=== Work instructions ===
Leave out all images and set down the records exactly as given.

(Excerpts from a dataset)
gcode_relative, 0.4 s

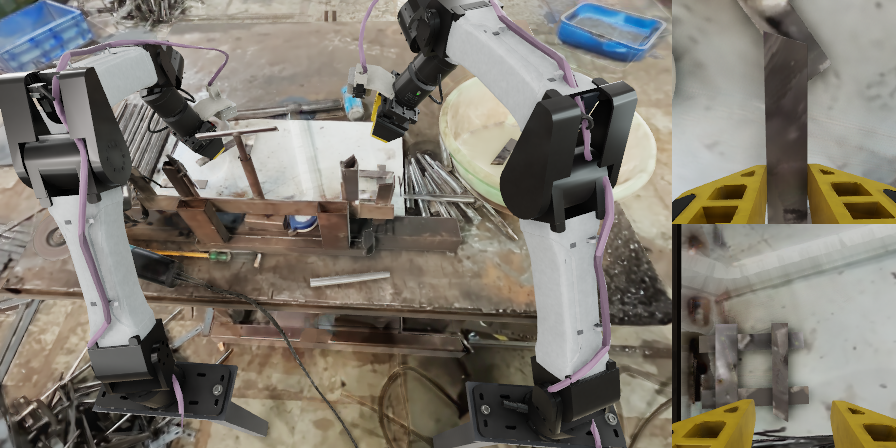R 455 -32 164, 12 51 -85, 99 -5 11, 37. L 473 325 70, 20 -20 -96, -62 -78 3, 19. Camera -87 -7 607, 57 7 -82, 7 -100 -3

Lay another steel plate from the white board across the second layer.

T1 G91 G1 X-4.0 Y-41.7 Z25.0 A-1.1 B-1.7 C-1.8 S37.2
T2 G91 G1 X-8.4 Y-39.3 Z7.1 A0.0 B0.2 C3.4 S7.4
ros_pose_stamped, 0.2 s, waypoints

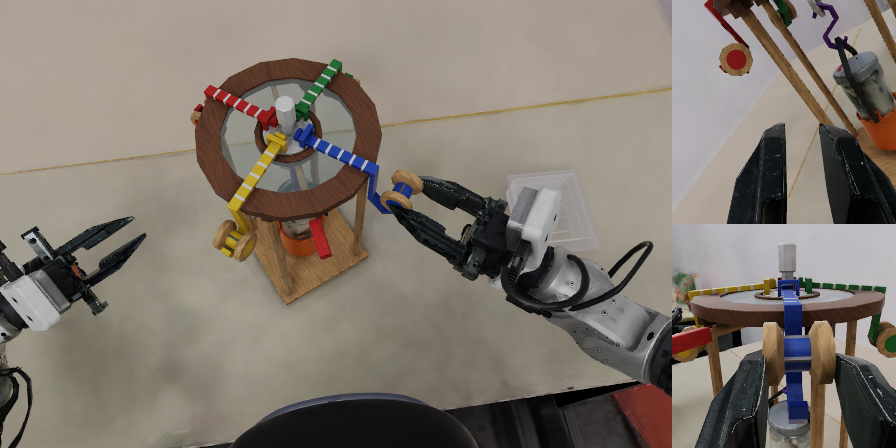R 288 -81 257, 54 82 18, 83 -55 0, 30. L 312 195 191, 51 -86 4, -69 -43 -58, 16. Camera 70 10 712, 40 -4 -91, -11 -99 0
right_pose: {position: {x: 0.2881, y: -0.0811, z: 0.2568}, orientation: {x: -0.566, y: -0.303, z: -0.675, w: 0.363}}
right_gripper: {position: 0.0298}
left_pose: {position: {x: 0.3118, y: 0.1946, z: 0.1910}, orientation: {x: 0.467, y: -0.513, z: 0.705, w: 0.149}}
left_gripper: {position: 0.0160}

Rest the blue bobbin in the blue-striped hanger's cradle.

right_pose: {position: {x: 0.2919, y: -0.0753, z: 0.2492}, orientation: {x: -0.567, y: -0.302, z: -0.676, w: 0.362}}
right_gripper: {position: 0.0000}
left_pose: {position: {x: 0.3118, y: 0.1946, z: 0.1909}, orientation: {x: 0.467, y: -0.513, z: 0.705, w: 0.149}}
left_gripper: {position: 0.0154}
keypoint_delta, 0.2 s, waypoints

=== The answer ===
gcode_relative, 0.4 s

R 455 -32 164, 12 51 -85, 99 -5 11, 37. L 473 325 70, 20 -20 -96, -62 -78 3, 19. Camera -87 -7 607, 57 7 -82, 7 -100 -3

Lay another steel plate from the white board across the second layer.

T1 G91 G1 X-4.0 Y-41.7 Z25.0 A-1.1 B-1.7 C-1.8 S37.2
T2 G91 G1 X-8.4 Y-39.3 Z7.1 A0.0 B0.2 C3.4 S7.4
ros_pose_stamped, 0.2 s, waypoints

R 288 -81 257, 54 82 18, 83 -55 0, 30. L 312 195 191, 51 -86 4, -69 -43 -58, 16. Camera 70 10 712, 40 -4 -91, -11 -99 0
right_pose: {position: {x: 0.2881, y: -0.0811, z: 0.2568}, orientation: {x: -0.566, y: -0.303, z: -0.675, w: 0.363}}
right_gripper: {position: 0.0298}
left_pose: {position: {x: 0.3118, y: 0.1946, z: 0.1910}, orientation: {x: 0.467, y: -0.513, z: 0.705, w: 0.149}}
left_gripper: {position: 0.0160}

Rest the blue bobbin in the blue-striped hanger's cradle.

right_pose: {position: {x: 0.2919, y: -0.0753, z: 0.2492}, orientation: {x: -0.567, y: -0.302, z: -0.676, w: 0.362}}
right_gripper: {position: 0.0000}
left_pose: {position: {x: 0.3118, y: 0.1946, z: 0.1909}, orientation: {x: 0.467, y: -0.513, z: 0.705, w: 0.149}}
left_gripper: {position: 0.0154}
keypoint_delta, 0.2 s, waypoints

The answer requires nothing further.